RFID tags used to track produce freshness from farm to storeRFID tags used to track produce freshness from farm to store
The researchers placed two radio frequency identification (RFID) devices into each pallet of strawberries as they were picked. The devices allowed them to track the strawberries’ temperature from the field, through pre-cooling and into truck to distribution centers and then on to stores.
September 8, 2014
A University of Florida-led research team’s development of a tracking system could change the way companies ship fresh fruits and vegetables, letting them know which produce is closest to expiration and providing consumers the freshest products available.
Jeffrey Brecht, director of the UF Institute of Food and Agricultural Sciences’ Center for Food Distribution and Retailing, studied strawberries beginning with their harvesting from fields in Florida and California to their delivery to stores in Illinois, Washington, Alabama and South Carolina.
The researchers placed two radio frequency identification (RFID) devices into each pallet of strawberries as they were picked. The devices allowed them to track the strawberries’ temperature from the field, through pre-cooling and into trucks (which can hold 28 pallets), to distribution centers and then on to stores.
Their theory is that if you know the quality of the produce and the temperatures to which it has been exposed, you will know which produce to deliver first to stores.

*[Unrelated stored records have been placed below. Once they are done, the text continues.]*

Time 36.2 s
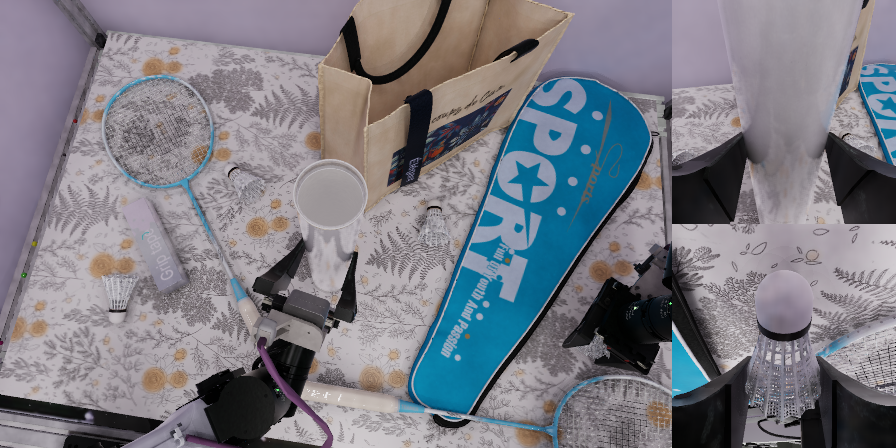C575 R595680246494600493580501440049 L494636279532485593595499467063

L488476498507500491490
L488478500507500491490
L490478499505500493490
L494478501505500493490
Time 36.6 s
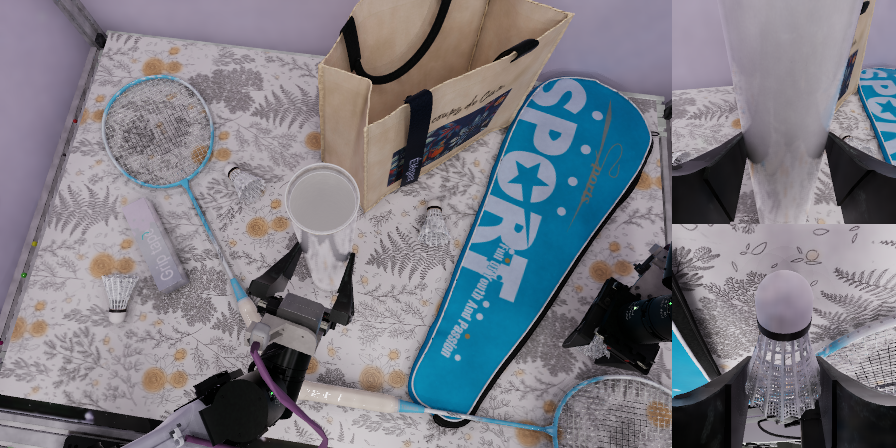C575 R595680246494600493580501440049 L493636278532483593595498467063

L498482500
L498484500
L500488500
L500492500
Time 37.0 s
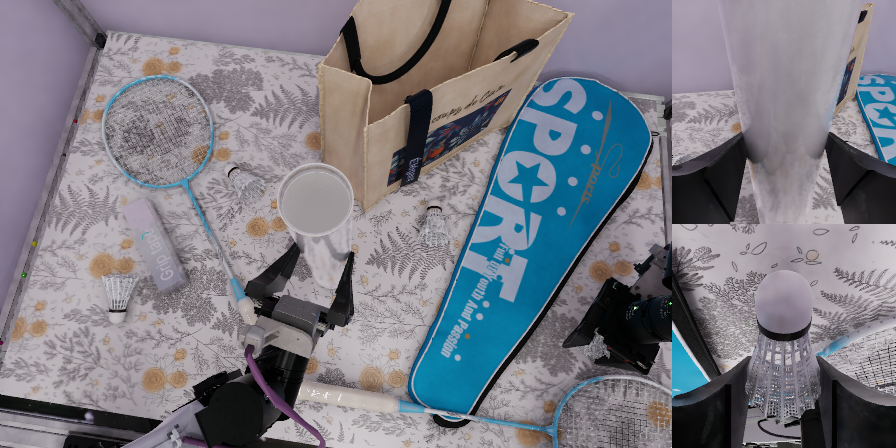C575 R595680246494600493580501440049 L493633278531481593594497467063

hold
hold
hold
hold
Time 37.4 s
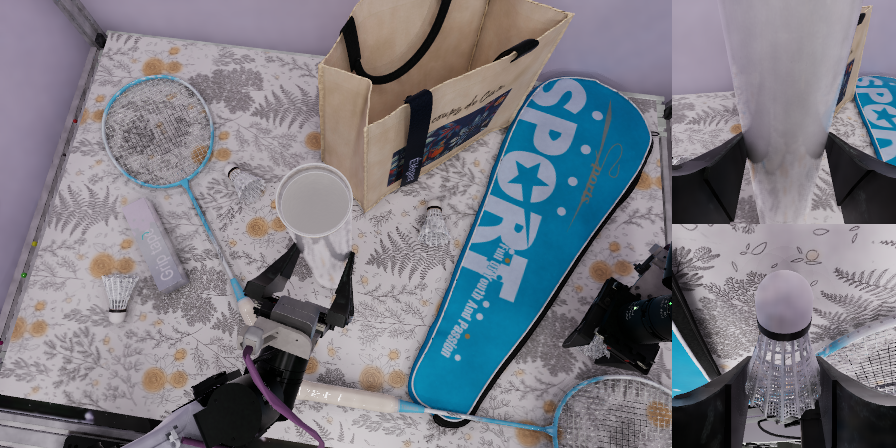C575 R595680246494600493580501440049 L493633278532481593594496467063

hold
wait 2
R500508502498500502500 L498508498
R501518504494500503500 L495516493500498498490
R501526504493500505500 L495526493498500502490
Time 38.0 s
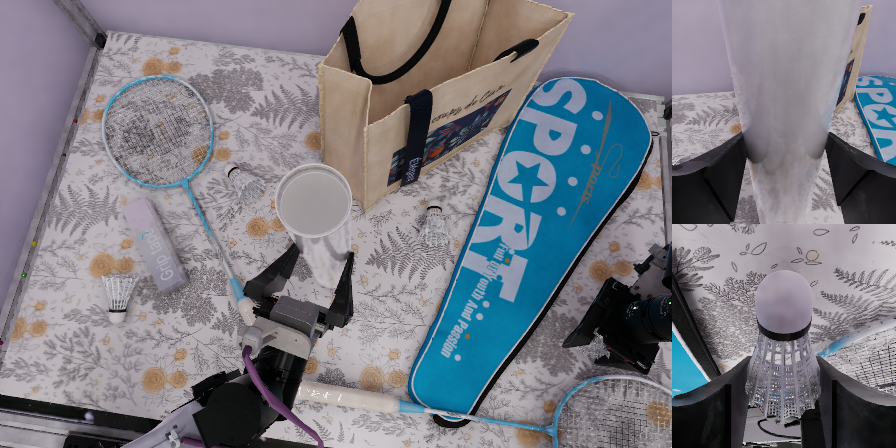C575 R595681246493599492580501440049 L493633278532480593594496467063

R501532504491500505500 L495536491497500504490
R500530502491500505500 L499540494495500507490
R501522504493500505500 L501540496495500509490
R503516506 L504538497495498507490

They specifically researched the theory of “first in – first out,” known as FIFO in the food distribution industry. And they found that “first expired-first out,” or FEFO, was a better way to distribute delicate fruits and vegetables.
Colleagues from the University of South Florida, Georgia Tech and industry partners collaborated on the project, funded by a $155,000 grant from the Wal-Mart Foundation. Brecht delivered a presentation this week on his findings at the International Horticultural Congress in Brisbane, Australia.

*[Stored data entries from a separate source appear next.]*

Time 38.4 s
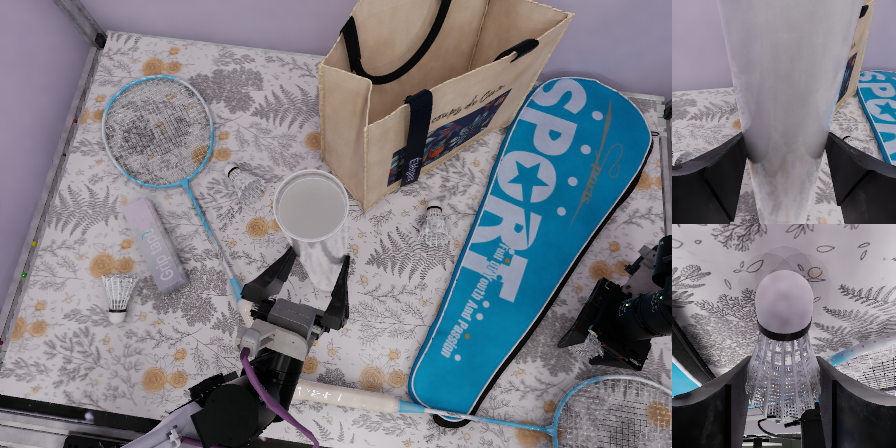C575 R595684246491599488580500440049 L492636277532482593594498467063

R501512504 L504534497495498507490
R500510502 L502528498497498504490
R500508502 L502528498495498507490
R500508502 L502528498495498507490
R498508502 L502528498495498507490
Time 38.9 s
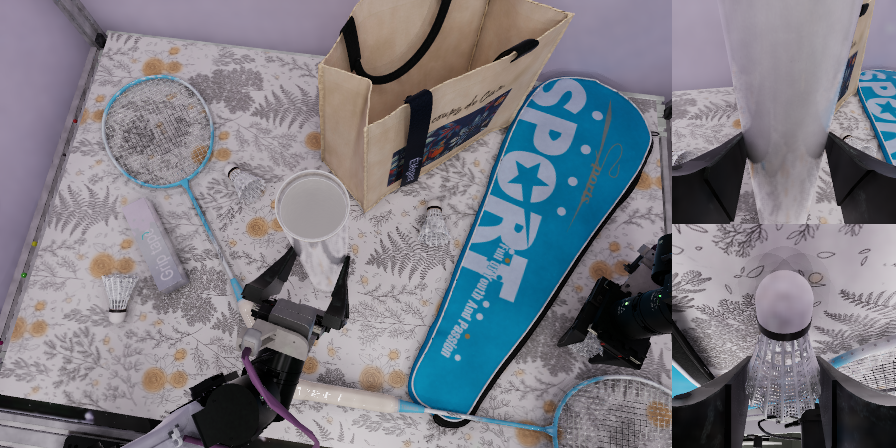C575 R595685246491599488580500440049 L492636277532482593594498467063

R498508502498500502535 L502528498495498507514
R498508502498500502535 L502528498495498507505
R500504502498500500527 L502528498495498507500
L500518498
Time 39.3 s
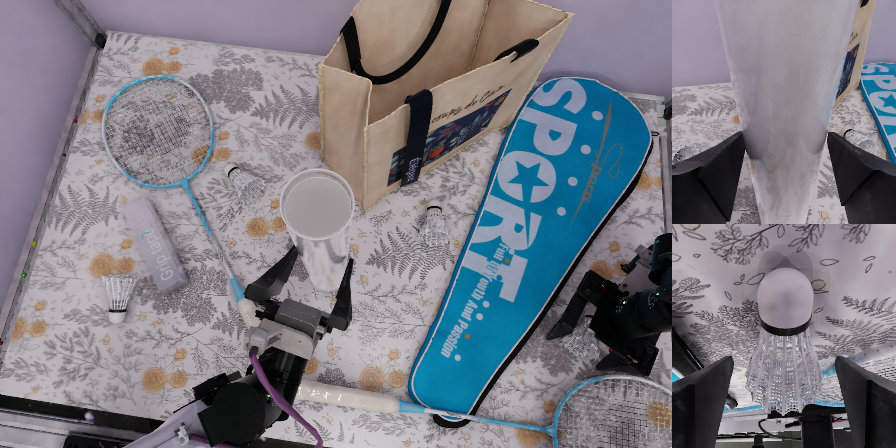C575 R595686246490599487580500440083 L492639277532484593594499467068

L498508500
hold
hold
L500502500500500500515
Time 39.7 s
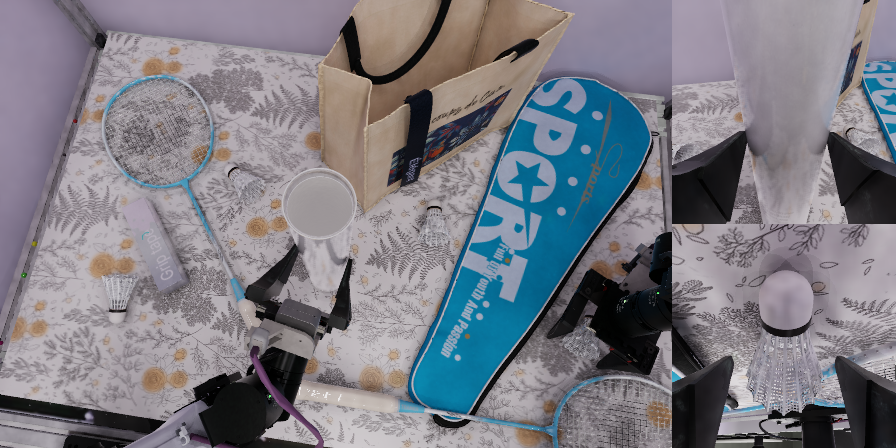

Companies normally measure only the temperature of an entire truck. But Brecht explained that individual pallets can vary greatly in temperature, depending on what time of the day berries were picked and even their placement on the truck. Strawberries picked in the cool of the morning and placed on a refrigerated truck would stay fresher longer than strawberries picked in the afternoon heat.
Brecht said under perfect conditions, strawberries can maintain a good quality, based on researchers’ scale of what’s acceptable, for up to 14 days. Less than perfect conditions, mainly due to a lack of temperature control, drastically reduce the berries’ postharvest life. It can take as long as four days to go from field to store, but that would be for a cross-country trip, such as from California to South Carolina.

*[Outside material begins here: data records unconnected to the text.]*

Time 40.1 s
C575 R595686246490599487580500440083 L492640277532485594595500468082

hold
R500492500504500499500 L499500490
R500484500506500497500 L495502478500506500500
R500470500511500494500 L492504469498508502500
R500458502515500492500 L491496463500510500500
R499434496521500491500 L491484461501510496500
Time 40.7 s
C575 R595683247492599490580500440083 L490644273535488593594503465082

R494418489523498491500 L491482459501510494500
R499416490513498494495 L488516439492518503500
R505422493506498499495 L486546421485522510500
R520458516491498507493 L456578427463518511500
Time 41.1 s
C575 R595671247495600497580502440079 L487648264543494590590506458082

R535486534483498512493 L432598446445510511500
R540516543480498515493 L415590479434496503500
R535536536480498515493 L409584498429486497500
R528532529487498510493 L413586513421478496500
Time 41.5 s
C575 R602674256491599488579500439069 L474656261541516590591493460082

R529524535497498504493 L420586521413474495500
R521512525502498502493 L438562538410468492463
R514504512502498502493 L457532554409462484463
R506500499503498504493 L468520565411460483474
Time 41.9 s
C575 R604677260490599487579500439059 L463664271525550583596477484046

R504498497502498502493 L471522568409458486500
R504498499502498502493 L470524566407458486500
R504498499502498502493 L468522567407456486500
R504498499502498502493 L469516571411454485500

Maintaining good quality, he said, helps consumers buy what is freshest and reduces food waste.
“If you improve the efficiency of postharvest handling, you reduce waste and losses and that improves sustainability,” Brecht said. “Because, of course, if you ship something to market that’s not going to end up being eaten by consumers, every single bit of input in growing it, harvesting, packing, cooling, shipping—everything is wasted.”
Former UF faculty Jean-Pierre Emond, of Georgia Tech, Cecilia Nunes, of USF, and Ismail Uysal, an assistant professor at the University of South Florida who was formerly a UF postdoctoral associate; Jeff Wells, CEO of Franwell, and Jorge Saenz, cold chain director at Hussmann Corp., were part of the research team.